Gerald Tesauro created the computer backgammon game TD-Gammon in 1992 at IBM's Thomas J. Watson Research Center. It gets its name because it is an artificial neural net trained using a type of temporal-difference learning known as TD-lambda.

Based on the reinforcement learning algorithm, TD-Gammon is a neural network that can teach itself how to play backgammon by playing against itself and learning from the results.

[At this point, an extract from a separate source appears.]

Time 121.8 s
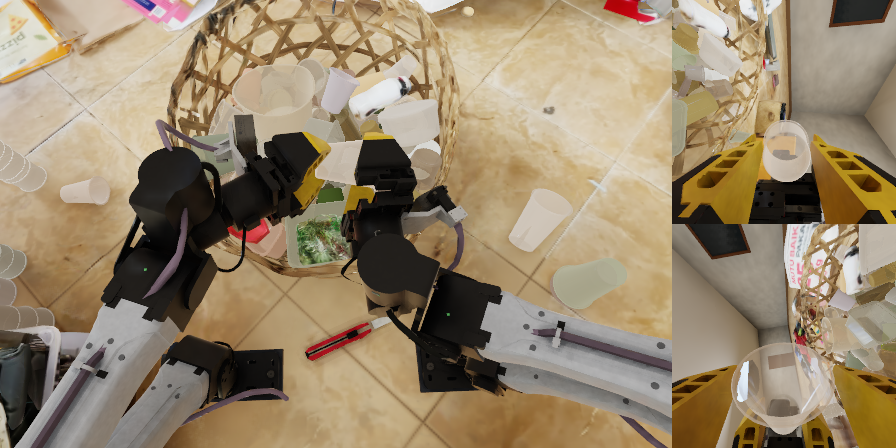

The creation of TD-Gammon was partially accidental. Tesauro experimented with "knowledge-free" networks, which he trained using the TD(lambda) method through self-play and included no backgammon attributes other than a raw representation of the board position. The first games played by the networks against themselves were random and without knowledge. After playing tens of thousands of games, they eventually reached a strength comparable to Neurogammon, with its hand-crafted features and training examples.

Play-and-learn algorithm

During a game, TD-Gammon looks at each legal move and how the system could answer it (two-ply lookahead). It then feeds each possible board position into its evaluation function and picks the move that leads to the board position with the highest score. In this way, TD-Gammon is the same as almost every other program for a computer board game. The new thing about TD-Gammon was how it learned to do its evaluation function.

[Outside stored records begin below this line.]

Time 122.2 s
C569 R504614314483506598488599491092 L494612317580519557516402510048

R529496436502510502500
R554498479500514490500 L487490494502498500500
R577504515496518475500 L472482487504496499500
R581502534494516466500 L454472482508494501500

Image source: Ancient games

  • TD-Gammon learns by updating the weights in its neural net after each turn. This approach is "temporal-difference learning" because it reduces the difference between how it rated board positions in previous turns and how it rated them in the current turn. A board position's score is a set of four numbers that show how likely each possible game result is to happen, based on what the program thinks:
  • White always wins.
  • Black always wins.
  • White always wins a gammon.
  • Black always wins a gammon.

Instead of relying on its evaluation of the board position, the algorithm compares the final board position to the actual result of the game.

Training experiments

TD-Gammon was initially programmed without any "knowledge" initially, " unlike previous neural-net backgammon programs like Neurogammon, which Tesauro wrote. 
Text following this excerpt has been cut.